National Free Flight Society

SEN 2000

Table of Contents – SEN 2000

  1. 2000
  2. Miles stone
  3. Cost Management ?
  4. Fuss about timing F1S Motor runs
  5. French Frequency
  6. Thicker towline

2000 SEN!
From: Jim Bradley
Let me be the first,?likely not really the first, to congratulate you on the 2000 issue of SEN.? Your contributions have effected the entire Free Flight community through the world.? Thank you very much.

Jim Bradley, USA

editor …. you were the first Jim , thanks for the kind words

Congratulation for reaching a mile stone

Amazingly SEN has reached to 2000th issue! What an achievement!
Congratulations Roger for an ongoing job well done!

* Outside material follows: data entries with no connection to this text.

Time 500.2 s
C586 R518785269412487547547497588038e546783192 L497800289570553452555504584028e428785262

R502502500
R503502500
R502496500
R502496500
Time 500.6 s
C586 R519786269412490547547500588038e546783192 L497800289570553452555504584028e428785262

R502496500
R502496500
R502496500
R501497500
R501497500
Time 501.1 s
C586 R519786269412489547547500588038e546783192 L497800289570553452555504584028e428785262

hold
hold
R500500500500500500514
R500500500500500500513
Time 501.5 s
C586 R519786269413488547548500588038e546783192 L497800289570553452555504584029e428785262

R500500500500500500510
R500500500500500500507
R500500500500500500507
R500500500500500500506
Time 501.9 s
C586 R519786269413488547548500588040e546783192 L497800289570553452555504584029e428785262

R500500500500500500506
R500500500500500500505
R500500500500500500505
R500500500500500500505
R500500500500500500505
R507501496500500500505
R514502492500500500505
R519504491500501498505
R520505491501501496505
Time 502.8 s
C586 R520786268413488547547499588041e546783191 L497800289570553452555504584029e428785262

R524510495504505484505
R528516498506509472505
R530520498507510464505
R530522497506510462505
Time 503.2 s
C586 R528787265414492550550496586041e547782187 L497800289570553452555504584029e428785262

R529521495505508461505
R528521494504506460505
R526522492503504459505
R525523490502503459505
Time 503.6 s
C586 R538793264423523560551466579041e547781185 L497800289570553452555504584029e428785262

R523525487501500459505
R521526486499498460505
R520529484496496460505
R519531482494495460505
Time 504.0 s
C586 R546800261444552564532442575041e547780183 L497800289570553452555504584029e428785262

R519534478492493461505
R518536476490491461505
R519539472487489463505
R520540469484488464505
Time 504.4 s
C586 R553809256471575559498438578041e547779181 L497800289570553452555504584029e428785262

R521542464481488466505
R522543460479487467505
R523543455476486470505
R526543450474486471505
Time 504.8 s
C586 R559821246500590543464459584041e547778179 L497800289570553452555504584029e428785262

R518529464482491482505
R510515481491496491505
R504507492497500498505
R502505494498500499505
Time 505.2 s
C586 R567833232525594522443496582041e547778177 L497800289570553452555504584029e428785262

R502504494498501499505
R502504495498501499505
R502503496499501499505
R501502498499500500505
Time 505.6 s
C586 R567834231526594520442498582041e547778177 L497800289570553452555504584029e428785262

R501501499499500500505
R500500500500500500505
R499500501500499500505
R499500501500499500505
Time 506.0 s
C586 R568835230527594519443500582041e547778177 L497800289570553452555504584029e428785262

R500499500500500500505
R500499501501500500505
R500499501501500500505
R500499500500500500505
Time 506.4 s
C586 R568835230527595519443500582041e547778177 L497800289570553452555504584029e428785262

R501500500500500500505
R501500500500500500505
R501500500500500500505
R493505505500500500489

Further thought on cost control/limiting
From: Gene Ulm

Dear Grand Master Sen,

There is an additional advantage to limiting to two models (in addition to cutting new model expenses in half, not making models obsolete and putting a boon of cheaper models on the resale market), allowing only two models would also cause modelers to “hedge” on radical, super cutting edge technology. If you only have two in the box, they will likely be more firmly under the bell curve rather than the extremes. That said, if flying a more extreme model is what a sportsman wants to do, that is their choice too.

Two models is not a revolutionary idea. That’s the way it used to be.

Again, incentives for change rather than cost-escalating banning of aircraft types.

The fuss about timing F1S motor runs

Why fuss about not needing to time F1S motor runs (10 and 5 seconds)? The reason is that timing of electric motor runs is notoriously inaccurate. Motors hum and the props of F1Ss are too small. The US proposal specifies that a F1S motor run can be measured statically BEFORE the flight (allowing the battery to be switched) or AFTER the flight. This is accurate, fair and practical. Given the velocity ranges of an F1S, say to 35 foot/sec, the power coefficient Cp hardly changes in the air and we are talking about minimal altitude gains.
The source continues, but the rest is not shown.